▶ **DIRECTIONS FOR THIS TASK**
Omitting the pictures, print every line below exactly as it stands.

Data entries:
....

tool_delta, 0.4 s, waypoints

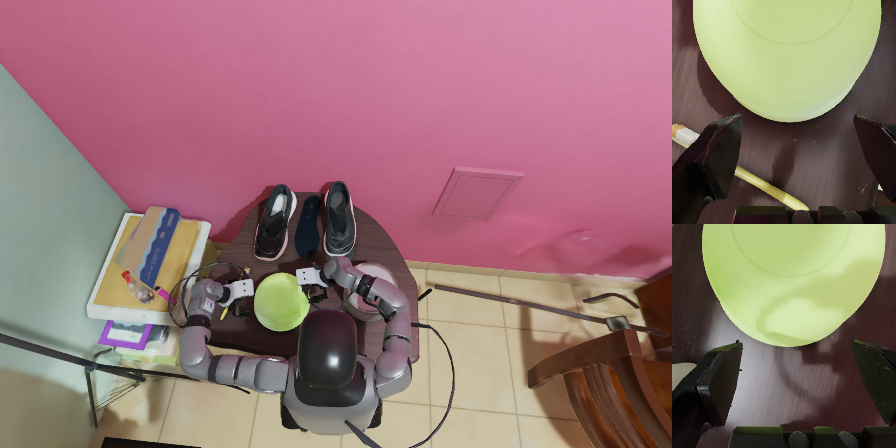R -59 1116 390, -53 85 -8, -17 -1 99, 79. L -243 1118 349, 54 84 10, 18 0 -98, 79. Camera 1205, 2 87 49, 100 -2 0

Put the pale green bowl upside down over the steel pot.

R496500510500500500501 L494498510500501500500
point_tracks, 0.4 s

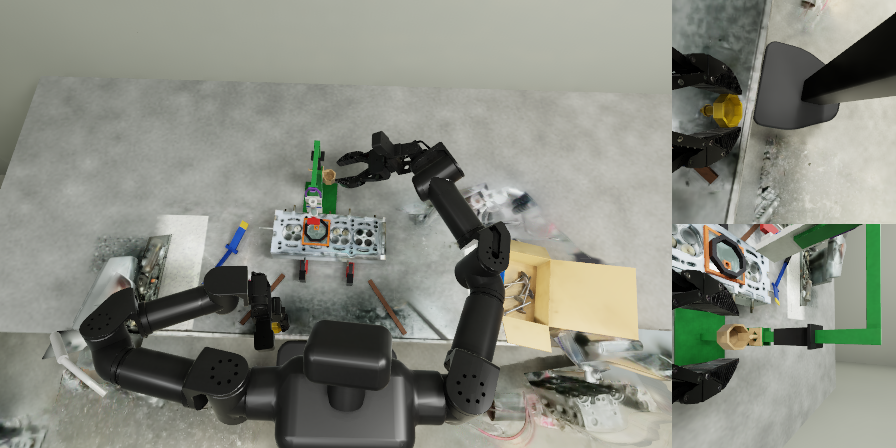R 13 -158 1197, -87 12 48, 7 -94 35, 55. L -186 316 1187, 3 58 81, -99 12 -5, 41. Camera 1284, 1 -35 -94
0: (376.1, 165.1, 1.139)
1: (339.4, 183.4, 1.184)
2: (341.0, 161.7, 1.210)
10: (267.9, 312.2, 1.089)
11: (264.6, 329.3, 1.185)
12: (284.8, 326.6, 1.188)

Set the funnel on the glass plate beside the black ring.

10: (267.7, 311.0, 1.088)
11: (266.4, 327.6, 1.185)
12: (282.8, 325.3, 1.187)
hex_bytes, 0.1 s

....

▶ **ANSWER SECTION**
tool_delta, 0.4 s, waypoints

R -59 1116 390, -53 85 -8, -17 -1 99, 79. L -243 1118 349, 54 84 10, 18 0 -98, 79. Camera 1205, 2 87 49, 100 -2 0

Put the pale green bowl upside down over the steel pot.

R496500510500500500501 L494498510500501500500
point_tracks, 0.4 s

R 13 -158 1197, -87 12 48, 7 -94 35, 55. L -186 316 1187, 3 58 81, -99 12 -5, 41. Camera 1284, 1 -35 -94
0: (376.1, 165.1, 1.139)
1: (339.4, 183.4, 1.184)
2: (341.0, 161.7, 1.210)
10: (267.9, 312.2, 1.089)
11: (264.6, 329.3, 1.185)
12: (284.8, 326.6, 1.188)

Set the funnel on the glass plate beside the black ring.

10: (267.7, 311.0, 1.088)
11: (266.4, 327.6, 1.185)
12: (282.8, 325.3, 1.187)
hex_bytes, 0.1 s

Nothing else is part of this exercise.